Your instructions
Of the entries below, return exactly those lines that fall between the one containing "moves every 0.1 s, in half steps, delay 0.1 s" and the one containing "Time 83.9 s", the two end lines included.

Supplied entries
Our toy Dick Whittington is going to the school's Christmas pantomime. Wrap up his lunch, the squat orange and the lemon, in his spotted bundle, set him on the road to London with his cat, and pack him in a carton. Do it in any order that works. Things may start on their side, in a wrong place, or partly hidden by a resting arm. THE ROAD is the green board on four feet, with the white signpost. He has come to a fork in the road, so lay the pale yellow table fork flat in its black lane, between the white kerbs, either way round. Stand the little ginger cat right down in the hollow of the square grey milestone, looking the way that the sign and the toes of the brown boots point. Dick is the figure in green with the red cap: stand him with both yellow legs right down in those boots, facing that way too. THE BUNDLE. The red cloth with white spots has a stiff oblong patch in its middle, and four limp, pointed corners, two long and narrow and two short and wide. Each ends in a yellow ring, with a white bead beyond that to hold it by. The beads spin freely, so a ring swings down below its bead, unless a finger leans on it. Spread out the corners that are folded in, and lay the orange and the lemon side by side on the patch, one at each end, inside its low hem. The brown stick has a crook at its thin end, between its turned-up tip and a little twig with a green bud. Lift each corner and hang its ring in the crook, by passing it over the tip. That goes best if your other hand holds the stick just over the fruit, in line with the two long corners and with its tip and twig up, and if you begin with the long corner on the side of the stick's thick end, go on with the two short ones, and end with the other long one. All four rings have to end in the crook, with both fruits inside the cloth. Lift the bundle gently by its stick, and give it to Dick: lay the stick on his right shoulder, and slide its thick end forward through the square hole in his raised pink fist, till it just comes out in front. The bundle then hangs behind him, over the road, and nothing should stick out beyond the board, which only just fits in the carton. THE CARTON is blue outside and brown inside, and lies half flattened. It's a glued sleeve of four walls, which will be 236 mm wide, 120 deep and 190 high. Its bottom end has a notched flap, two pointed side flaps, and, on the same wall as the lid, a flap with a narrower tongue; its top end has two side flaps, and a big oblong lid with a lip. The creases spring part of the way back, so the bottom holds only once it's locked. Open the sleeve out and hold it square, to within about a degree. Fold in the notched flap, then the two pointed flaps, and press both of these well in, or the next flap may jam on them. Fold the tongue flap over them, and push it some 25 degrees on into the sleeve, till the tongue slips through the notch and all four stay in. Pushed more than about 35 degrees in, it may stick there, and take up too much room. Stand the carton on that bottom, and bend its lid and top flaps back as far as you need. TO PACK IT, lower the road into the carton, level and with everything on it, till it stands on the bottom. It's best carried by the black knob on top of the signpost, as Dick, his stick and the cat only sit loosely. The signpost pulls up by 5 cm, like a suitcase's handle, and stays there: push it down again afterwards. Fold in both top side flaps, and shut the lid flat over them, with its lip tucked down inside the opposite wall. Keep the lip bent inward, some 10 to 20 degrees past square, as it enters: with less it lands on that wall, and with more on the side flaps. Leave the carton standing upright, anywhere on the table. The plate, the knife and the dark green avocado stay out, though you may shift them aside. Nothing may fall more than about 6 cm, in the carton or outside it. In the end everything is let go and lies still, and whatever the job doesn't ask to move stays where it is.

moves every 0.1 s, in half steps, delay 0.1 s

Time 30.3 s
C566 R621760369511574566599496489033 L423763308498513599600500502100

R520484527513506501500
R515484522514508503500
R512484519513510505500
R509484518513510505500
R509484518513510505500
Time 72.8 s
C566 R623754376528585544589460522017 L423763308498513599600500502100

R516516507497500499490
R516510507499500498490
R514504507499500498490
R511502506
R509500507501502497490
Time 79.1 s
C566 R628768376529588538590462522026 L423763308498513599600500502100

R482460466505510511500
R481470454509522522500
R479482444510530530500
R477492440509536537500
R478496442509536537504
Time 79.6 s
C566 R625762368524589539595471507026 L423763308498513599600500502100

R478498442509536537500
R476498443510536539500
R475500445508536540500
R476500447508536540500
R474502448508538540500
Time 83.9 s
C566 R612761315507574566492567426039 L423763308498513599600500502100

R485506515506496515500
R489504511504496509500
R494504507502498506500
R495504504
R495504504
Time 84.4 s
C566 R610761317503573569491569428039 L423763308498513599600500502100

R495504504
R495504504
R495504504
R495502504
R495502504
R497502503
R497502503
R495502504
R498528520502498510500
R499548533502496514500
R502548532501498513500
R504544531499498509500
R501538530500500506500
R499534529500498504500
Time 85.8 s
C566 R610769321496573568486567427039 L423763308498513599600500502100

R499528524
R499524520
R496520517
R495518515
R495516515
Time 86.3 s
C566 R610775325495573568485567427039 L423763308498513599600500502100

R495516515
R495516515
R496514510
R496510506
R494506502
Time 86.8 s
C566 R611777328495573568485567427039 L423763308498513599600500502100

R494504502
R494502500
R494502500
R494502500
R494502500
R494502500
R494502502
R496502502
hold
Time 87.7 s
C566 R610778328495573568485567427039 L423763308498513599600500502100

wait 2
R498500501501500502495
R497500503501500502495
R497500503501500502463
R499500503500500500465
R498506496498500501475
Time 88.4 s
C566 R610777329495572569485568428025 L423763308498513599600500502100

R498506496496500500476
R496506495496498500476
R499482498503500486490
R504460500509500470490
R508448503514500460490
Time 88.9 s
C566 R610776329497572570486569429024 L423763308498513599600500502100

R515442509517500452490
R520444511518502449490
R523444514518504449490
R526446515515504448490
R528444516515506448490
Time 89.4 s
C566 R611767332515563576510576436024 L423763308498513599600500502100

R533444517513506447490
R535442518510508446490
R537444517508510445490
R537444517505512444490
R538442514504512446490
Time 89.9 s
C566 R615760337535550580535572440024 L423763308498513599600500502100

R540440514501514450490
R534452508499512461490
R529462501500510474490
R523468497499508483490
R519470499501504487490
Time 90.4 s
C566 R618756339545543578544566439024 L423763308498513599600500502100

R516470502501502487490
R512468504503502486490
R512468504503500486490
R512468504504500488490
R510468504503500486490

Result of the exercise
moves every 0.1 s, in half steps, delay 0.1 s

Time 30.3 s
C566 R621760369511574566599496489033 L423763308498513599600500502100

R520484527513506501500
R515484522514508503500
R512484519513510505500
R509484518513510505500
R509484518513510505500
Time 72.8 s
C566 R623754376528585544589460522017 L423763308498513599600500502100

R516516507497500499490
R516510507499500498490
R514504507499500498490
R511502506
R509500507501502497490
Time 79.1 s
C566 R628768376529588538590462522026 L423763308498513599600500502100

R482460466505510511500
R481470454509522522500
R479482444510530530500
R477492440509536537500
R478496442509536537504
Time 79.6 s
C566 R625762368524589539595471507026 L423763308498513599600500502100

R478498442509536537500
R476498443510536539500
R475500445508536540500
R476500447508536540500
R474502448508538540500
Time 83.9 s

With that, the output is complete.